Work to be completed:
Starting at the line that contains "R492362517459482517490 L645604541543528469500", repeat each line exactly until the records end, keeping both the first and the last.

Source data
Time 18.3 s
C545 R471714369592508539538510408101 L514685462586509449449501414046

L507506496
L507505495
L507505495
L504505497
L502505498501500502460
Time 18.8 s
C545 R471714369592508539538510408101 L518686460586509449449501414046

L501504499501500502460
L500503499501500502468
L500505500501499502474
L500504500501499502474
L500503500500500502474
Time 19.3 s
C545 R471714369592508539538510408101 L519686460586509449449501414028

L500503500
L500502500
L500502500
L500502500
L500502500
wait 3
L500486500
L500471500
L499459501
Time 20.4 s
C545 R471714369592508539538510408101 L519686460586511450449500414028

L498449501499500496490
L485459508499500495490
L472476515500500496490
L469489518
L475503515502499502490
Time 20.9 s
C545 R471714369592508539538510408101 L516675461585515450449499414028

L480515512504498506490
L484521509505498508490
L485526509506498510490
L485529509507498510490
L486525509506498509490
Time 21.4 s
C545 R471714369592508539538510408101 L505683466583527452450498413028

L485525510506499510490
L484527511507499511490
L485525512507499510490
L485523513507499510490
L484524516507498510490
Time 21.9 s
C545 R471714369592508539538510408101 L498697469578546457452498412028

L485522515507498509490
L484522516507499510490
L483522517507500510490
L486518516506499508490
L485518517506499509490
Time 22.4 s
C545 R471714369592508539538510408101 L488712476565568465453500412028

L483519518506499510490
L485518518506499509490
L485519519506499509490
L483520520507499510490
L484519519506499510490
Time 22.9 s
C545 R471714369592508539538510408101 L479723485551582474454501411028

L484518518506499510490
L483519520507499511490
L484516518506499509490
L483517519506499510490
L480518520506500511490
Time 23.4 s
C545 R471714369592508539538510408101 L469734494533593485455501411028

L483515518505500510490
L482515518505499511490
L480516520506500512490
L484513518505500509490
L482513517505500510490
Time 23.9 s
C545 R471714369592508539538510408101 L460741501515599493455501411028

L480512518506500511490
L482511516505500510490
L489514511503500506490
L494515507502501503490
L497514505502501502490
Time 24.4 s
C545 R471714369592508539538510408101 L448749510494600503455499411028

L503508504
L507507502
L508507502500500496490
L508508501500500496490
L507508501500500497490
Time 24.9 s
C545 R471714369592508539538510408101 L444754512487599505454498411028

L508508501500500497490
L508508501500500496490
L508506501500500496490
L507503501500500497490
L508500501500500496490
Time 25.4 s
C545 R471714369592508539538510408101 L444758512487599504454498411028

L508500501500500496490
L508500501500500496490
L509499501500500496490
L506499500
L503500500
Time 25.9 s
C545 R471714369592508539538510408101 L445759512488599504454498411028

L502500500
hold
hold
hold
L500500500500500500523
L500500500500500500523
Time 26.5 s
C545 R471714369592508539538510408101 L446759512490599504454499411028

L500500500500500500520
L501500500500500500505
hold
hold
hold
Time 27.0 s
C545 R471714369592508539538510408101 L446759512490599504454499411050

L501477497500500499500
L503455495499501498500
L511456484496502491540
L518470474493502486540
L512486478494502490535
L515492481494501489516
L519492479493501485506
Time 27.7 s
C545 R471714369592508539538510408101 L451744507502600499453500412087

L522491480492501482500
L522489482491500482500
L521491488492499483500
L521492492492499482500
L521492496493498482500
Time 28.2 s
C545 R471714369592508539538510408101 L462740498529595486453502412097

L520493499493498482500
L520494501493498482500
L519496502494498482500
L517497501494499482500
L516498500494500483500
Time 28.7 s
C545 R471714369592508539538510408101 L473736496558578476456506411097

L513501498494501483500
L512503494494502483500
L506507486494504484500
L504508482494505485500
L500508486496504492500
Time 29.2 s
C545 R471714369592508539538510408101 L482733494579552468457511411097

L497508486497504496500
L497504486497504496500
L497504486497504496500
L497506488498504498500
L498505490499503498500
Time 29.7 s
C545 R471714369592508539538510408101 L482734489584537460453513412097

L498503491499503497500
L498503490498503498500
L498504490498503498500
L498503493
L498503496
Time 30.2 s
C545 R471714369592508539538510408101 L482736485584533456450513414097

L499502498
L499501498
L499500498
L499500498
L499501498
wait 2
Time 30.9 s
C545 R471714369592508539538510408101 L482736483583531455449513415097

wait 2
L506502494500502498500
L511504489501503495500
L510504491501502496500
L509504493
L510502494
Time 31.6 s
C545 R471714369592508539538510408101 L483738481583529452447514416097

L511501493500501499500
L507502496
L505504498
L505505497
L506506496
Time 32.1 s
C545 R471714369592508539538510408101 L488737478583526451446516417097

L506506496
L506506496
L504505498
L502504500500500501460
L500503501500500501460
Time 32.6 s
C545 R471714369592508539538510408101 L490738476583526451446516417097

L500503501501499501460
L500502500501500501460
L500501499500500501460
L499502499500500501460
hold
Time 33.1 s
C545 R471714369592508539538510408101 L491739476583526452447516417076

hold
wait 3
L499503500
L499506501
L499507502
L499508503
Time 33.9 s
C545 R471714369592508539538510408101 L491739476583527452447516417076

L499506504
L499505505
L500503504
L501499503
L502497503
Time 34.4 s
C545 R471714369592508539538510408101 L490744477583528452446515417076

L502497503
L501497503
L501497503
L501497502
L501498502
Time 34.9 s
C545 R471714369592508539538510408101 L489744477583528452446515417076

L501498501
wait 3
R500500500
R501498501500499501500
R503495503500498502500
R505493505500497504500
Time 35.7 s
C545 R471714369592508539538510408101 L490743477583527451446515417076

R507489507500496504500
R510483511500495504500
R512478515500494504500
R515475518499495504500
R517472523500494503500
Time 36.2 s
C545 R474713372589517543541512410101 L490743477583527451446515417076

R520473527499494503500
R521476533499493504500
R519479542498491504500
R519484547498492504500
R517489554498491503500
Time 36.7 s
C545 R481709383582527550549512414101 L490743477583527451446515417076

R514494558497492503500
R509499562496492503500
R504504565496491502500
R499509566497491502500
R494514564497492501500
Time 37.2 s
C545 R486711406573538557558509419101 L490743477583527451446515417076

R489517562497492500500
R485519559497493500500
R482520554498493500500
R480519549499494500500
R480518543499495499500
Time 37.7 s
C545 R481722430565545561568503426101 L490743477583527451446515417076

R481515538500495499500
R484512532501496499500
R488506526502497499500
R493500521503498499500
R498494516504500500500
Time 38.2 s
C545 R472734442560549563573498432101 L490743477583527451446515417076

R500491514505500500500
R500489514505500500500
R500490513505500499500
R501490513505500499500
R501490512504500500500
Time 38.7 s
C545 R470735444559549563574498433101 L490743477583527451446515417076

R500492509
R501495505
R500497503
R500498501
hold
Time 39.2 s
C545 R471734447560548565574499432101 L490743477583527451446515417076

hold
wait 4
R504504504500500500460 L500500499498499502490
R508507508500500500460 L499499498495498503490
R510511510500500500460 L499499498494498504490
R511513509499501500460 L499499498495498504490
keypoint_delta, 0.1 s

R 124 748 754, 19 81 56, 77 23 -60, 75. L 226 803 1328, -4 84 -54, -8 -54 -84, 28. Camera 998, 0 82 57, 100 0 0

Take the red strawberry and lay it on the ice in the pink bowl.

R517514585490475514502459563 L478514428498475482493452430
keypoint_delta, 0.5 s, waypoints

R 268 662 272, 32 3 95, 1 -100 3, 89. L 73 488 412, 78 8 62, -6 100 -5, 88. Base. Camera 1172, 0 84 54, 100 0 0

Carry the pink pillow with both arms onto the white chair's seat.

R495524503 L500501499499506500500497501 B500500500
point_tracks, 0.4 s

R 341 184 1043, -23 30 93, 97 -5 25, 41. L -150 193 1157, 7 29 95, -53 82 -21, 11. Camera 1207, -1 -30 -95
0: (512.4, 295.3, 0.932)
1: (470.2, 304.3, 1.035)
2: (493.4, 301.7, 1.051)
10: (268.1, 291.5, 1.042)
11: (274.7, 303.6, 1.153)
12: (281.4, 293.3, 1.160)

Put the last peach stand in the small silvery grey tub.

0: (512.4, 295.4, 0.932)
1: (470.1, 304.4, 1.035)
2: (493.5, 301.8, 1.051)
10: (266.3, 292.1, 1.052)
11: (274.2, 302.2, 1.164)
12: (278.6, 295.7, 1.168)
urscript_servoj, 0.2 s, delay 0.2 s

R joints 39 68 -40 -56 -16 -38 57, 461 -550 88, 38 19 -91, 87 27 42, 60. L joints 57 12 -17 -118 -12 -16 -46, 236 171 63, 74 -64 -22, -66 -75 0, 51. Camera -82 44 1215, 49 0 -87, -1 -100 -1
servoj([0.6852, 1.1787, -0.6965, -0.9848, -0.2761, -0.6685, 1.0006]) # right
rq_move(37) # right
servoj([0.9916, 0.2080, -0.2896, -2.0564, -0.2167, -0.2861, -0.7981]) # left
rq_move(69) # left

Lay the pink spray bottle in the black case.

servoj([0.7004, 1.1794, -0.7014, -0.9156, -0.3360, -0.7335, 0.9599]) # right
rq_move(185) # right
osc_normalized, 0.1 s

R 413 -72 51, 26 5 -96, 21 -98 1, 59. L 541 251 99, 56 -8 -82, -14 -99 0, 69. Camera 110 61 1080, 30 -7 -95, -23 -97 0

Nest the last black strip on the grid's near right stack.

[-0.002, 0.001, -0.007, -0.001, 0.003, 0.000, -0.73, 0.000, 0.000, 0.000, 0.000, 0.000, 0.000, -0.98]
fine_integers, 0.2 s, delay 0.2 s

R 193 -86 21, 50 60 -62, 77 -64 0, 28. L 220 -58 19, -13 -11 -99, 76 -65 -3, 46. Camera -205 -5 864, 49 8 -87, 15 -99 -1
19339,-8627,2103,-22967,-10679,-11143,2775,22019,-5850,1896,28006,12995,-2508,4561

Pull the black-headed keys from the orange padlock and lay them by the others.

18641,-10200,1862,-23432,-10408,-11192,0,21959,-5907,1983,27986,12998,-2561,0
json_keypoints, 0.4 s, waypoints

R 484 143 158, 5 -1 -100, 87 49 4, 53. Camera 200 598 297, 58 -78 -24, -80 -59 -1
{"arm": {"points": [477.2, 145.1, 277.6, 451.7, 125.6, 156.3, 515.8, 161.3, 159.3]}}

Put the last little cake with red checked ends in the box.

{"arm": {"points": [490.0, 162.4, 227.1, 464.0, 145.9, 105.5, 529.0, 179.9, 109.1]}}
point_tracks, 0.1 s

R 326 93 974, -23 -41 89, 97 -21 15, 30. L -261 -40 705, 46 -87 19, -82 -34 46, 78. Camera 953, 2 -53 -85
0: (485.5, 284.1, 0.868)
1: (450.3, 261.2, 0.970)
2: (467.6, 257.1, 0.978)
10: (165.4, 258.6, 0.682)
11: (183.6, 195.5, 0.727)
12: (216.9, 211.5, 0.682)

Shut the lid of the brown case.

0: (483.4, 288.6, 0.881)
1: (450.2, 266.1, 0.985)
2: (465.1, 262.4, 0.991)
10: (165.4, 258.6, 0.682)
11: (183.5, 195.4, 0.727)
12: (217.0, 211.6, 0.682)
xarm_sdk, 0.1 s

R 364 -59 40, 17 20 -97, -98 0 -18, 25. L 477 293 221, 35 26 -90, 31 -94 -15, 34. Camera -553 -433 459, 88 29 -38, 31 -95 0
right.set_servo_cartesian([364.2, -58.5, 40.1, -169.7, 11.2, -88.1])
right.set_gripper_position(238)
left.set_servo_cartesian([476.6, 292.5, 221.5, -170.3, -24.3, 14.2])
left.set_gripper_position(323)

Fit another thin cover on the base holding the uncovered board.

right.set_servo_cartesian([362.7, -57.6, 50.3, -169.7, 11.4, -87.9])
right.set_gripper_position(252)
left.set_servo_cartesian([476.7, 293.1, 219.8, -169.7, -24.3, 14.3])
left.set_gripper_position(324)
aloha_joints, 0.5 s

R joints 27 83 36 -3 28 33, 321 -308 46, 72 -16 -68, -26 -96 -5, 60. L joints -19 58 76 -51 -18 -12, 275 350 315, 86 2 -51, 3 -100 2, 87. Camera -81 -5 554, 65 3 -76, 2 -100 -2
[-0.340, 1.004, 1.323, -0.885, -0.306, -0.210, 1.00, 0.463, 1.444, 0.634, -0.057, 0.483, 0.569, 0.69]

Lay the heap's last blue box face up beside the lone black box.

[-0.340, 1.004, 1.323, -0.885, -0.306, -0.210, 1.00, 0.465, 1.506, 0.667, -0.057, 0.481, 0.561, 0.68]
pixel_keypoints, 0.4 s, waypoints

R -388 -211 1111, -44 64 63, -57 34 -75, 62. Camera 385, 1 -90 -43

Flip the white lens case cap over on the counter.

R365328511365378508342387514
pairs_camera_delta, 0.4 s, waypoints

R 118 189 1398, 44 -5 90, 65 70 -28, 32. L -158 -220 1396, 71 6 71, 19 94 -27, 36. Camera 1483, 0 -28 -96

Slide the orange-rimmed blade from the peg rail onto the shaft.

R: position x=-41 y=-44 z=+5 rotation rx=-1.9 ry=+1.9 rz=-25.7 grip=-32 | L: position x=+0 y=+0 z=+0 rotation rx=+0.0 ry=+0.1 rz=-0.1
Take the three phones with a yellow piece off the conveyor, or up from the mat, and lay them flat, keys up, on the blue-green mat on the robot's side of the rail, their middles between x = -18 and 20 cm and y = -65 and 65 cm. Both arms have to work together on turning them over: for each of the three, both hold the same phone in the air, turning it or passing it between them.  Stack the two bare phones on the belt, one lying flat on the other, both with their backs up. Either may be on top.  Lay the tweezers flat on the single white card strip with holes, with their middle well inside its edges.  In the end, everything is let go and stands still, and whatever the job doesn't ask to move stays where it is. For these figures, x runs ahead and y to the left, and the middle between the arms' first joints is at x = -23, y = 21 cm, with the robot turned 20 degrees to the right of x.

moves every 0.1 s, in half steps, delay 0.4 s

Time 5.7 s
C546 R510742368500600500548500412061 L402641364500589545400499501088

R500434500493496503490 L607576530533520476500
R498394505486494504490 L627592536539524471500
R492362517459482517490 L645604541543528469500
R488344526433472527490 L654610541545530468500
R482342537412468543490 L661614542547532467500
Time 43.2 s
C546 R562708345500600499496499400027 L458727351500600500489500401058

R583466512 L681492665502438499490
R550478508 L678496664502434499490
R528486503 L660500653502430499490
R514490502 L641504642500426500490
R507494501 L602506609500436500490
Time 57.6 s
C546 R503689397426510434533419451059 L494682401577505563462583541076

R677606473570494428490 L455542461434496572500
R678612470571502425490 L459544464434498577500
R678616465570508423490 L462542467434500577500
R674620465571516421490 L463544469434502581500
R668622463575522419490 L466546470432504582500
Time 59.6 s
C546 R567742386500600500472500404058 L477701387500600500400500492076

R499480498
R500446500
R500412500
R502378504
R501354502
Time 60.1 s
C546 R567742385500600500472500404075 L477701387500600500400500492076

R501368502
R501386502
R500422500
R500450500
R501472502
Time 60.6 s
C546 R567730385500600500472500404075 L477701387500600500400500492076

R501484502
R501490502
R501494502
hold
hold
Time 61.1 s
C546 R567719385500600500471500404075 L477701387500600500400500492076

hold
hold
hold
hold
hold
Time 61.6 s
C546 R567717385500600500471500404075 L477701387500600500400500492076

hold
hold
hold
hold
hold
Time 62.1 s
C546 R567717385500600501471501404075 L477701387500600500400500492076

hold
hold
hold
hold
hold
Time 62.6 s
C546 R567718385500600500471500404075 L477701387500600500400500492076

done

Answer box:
R492362517459482517490 L645604541543528469500
R488344526433472527490 L654610541545530468500
R482342537412468543490 L661614542547532467500
Time 43.2 s
C546 R562708345500600499496499400027 L458727351500600500489500401058

R583466512 L681492665502438499490
R550478508 L678496664502434499490
R528486503 L660500653502430499490
R514490502 L641504642500426500490
R507494501 L602506609500436500490
Time 57.6 s
C546 R503689397426510434533419451059 L494682401577505563462583541076

R677606473570494428490 L455542461434496572500
R678612470571502425490 L459544464434498577500
R678616465570508423490 L462542467434500577500
R674620465571516421490 L463544469434502581500
R668622463575522419490 L466546470432504582500
Time 59.6 s
C546 R567742386500600500472500404058 L477701387500600500400500492076

R499480498
R500446500
R500412500
R502378504
R501354502
Time 60.1 s
C546 R567742385500600500472500404075 L477701387500600500400500492076

R501368502
R501386502
R500422500
R500450500
R501472502
Time 60.6 s
C546 R567730385500600500472500404075 L477701387500600500400500492076

R501484502
R501490502
R501494502
hold
hold
Time 61.1 s
C546 R567719385500600500471500404075 L477701387500600500400500492076

hold
hold
hold
hold
hold
Time 61.6 s
C546 R567717385500600500471500404075 L477701387500600500400500492076

hold
hold
hold
hold
hold
Time 62.1 s
C546 R567717385500600501471501404075 L477701387500600500400500492076

hold
hold
hold
hold
hold
Time 62.6 s
C546 R567718385500600500471500404075 L477701387500600500400500492076

done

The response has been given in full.